Bad parents treat the child like they are an intrusion into their life, and are rude and entitled towards others (especially to service staff). Stop_the_propaganda

Sorry. Not Sorry. 

Bad parents never admit they are wrong and apologies usually are followed by excuses. nesquikthicc

Also the whole "I'm the adult, you are the child" talk. My parents have made countless mistakes and blamed it on my siblings and me but I've never heard them ever say "sorry" to us. I remember at one point my dad was whipping my brother for some reason I don't recall and he accidentally struck my ear. I still haven't heard any apology although it was years ago. Apologies really do make a big difference because it's how we remember you as parents. rbxVexified

Stay Calm. 

I've seen two examples within a few minutes of each other. Two different kids tripped over the same electrical cord that was temporarily on the ground at a store I was shopping at.

Good parent: Child trips, falls, gets hurt. The parent tends to child. Gives love, cuddles, etc. Since the child is clearly still upset, they pick the child up and hug carry them away to finish their shopping. A few moments later I see the child get down and continue walking, hand in hand with the parent, smiling. All is well with the child. Parent took calm control of the situation and used appropriate responses to help their child get through it all.

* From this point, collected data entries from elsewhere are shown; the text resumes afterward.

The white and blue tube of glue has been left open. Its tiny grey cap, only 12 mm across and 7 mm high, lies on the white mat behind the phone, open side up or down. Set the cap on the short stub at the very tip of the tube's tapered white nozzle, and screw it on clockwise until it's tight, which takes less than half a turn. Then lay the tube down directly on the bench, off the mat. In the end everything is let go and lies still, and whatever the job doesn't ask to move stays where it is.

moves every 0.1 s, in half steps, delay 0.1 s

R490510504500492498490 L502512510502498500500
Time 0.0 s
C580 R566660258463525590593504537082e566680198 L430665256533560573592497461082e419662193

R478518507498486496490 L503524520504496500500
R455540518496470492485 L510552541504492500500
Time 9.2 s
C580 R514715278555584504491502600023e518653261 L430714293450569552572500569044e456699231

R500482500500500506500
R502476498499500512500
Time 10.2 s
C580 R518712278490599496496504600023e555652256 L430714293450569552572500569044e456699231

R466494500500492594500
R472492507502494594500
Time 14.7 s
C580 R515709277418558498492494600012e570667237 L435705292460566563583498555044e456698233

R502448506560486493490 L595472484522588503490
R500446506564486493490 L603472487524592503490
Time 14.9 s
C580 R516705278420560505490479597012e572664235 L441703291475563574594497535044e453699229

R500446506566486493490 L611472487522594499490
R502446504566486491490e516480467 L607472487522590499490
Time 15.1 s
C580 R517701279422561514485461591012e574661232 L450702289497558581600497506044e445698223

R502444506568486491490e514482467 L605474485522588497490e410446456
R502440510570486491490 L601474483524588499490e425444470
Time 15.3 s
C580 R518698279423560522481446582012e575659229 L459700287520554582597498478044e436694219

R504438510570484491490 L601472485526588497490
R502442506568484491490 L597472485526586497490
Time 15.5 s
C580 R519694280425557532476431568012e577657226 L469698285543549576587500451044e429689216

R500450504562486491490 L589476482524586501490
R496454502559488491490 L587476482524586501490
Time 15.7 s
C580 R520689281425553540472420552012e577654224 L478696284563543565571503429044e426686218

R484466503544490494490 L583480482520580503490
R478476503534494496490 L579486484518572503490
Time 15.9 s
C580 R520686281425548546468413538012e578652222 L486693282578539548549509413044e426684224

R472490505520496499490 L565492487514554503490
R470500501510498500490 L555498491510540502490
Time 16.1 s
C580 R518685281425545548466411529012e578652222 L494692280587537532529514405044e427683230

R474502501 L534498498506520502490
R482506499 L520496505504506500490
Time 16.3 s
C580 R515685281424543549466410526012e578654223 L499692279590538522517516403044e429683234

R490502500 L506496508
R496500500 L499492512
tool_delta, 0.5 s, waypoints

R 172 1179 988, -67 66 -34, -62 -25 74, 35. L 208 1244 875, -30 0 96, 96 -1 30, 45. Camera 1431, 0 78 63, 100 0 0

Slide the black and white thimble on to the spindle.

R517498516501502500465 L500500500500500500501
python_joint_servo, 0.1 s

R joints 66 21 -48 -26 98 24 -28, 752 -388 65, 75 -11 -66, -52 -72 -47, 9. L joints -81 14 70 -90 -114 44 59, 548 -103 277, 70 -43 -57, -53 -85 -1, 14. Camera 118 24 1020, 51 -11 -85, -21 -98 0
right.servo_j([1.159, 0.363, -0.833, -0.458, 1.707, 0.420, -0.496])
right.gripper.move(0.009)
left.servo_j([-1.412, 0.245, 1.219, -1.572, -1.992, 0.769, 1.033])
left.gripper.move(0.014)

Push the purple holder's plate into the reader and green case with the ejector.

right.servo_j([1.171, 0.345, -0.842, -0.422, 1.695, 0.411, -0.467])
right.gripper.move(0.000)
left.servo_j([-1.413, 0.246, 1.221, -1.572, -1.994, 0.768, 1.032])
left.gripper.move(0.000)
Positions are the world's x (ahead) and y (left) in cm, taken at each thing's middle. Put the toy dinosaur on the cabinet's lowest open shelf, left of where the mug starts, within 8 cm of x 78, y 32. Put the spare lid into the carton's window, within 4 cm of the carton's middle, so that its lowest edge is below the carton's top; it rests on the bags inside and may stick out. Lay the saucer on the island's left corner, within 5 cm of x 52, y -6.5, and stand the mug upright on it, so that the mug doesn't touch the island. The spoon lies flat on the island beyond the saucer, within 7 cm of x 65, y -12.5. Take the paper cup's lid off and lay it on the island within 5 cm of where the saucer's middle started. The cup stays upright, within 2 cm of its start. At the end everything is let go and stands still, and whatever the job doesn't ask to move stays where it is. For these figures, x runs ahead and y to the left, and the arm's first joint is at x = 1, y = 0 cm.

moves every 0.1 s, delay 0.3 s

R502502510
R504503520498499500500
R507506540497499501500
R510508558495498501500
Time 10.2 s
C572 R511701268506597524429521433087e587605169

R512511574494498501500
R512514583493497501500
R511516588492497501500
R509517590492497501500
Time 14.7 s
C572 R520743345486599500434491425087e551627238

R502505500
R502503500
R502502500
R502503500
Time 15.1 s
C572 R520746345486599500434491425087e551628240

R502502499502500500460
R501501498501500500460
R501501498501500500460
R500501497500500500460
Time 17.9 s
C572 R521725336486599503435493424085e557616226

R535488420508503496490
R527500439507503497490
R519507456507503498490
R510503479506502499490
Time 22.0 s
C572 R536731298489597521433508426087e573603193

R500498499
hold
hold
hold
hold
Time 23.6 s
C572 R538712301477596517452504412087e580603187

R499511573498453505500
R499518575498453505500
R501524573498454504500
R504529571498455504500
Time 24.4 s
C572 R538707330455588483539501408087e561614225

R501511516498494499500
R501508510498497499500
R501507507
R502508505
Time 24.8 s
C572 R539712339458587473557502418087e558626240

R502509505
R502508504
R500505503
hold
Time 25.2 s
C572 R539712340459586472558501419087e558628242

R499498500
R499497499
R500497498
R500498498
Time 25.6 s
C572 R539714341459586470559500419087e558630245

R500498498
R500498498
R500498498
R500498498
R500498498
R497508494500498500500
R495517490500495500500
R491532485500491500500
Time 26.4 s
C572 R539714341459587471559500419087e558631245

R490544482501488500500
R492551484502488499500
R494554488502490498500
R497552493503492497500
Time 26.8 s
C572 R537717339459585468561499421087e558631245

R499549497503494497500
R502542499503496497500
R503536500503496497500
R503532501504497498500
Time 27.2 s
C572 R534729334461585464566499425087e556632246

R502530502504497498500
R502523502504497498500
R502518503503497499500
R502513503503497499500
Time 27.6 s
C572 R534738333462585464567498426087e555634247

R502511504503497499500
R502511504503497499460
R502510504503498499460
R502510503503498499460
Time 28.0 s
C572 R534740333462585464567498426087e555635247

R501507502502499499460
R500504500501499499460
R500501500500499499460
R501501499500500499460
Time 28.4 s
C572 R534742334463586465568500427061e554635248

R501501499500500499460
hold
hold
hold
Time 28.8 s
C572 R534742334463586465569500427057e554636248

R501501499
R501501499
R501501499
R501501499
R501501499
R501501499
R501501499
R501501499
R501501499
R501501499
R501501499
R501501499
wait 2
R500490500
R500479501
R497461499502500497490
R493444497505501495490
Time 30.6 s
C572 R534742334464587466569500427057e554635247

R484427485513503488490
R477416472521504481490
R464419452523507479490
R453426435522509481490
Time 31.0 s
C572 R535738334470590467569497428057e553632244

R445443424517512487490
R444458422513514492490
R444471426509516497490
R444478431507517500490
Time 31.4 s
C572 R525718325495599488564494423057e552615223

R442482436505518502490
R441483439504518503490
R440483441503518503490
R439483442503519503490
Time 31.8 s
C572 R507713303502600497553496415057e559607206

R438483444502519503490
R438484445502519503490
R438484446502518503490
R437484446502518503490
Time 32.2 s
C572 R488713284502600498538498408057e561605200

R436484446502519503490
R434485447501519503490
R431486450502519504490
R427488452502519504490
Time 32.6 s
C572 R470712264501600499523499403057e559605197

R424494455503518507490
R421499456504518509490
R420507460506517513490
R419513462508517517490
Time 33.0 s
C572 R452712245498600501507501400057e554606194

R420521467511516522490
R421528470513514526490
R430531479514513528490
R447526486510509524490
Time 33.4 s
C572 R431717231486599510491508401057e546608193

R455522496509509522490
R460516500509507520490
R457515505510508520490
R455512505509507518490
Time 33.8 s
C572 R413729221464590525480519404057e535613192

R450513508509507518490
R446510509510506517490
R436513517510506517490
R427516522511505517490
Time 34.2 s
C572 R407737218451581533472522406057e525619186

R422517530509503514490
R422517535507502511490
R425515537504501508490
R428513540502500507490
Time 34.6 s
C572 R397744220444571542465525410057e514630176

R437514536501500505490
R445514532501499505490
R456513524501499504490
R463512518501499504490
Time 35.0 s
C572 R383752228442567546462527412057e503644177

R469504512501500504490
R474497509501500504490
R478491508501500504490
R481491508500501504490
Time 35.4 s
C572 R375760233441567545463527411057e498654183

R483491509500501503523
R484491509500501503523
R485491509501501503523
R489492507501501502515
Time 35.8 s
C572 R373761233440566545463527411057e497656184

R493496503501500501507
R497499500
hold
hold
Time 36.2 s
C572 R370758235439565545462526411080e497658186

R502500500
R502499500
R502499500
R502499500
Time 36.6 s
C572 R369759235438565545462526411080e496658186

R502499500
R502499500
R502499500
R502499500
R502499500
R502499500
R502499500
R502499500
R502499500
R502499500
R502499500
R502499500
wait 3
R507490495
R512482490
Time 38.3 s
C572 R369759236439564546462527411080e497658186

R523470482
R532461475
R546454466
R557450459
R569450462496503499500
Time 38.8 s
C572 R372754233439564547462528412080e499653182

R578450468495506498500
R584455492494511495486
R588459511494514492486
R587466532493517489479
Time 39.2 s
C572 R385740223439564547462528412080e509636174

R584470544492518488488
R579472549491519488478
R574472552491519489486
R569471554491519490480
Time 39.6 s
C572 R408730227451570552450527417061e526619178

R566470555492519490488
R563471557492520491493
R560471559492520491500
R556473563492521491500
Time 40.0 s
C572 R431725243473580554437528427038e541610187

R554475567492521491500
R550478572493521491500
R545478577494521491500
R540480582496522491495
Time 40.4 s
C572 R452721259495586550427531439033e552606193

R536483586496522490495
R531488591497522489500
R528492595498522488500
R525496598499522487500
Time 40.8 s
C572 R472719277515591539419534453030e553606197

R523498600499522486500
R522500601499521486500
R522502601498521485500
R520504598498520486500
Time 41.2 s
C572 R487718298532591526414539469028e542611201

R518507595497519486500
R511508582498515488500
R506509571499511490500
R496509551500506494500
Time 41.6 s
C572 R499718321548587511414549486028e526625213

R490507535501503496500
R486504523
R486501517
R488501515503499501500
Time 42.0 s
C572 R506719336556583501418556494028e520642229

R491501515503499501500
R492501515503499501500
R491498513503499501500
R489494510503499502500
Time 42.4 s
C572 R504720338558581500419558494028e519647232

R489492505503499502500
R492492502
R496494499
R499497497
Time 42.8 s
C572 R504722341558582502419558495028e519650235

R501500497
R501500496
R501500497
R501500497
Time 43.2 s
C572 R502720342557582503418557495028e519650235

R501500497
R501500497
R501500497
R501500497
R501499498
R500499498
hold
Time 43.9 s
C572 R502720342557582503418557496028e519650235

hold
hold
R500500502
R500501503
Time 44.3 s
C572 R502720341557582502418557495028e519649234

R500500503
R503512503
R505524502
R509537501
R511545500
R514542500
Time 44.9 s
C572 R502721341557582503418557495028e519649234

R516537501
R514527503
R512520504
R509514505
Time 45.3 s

Bad parent: Child trips, falls, gets hurt. Child gets up, starts crying, parent immediately slaps the crap out of them across the face, berates them for "Tripping over that visible cord!" and "Crying like a damn baby!," then forbids them to cry in public with angry threats of an even bigger ass whooping at home if "One more single tear leaves your eye." To top it all off, they angrily took a toy out of the cart that was intended for the child, and announced it loudly as "A punishment for tripping." Parent then takes their cart, and commands the child to follow silently behind them as they head to check out. Child follows, head down. All is not well with the child. Parent failed at responding in an appropriate manner to the situation and made it worse for their child in the end. FrankenCake

Give them some freedom. 

The difference between a good parent and a bad parent is know when to let your kids spread their wings. Helicopter parenting your 19 year old in university isn't going to allow them to be self-sufficient.

There a lots of other very bad parenting issues, but this one is a bit deeper and is more related to a parents unwillingness to let go of their children in a selfish way, rather than using drugs or being in general a crap individual let alone a parent. O_P_S

Rage is Inappropriate. 

I have always found it distasteful when a parent screams at or embarrasses their child in public. I recall seeing a kid a few Halloweens ago, probably about 10ish and he was with his mom at the grocery store. It's late afternoon so thinking the kid is a trick or treater, the cashier gives him candy. Mom proceeds to slap the candy out of the kid's hand and screams "HE'S GROUNDED YOU A**HOLE!" Kid looked so humiliated and the mom just stood there glaring at the cashier. Since then, that has been my image of a bad parent. GhostOfHamlet

Speak Freely.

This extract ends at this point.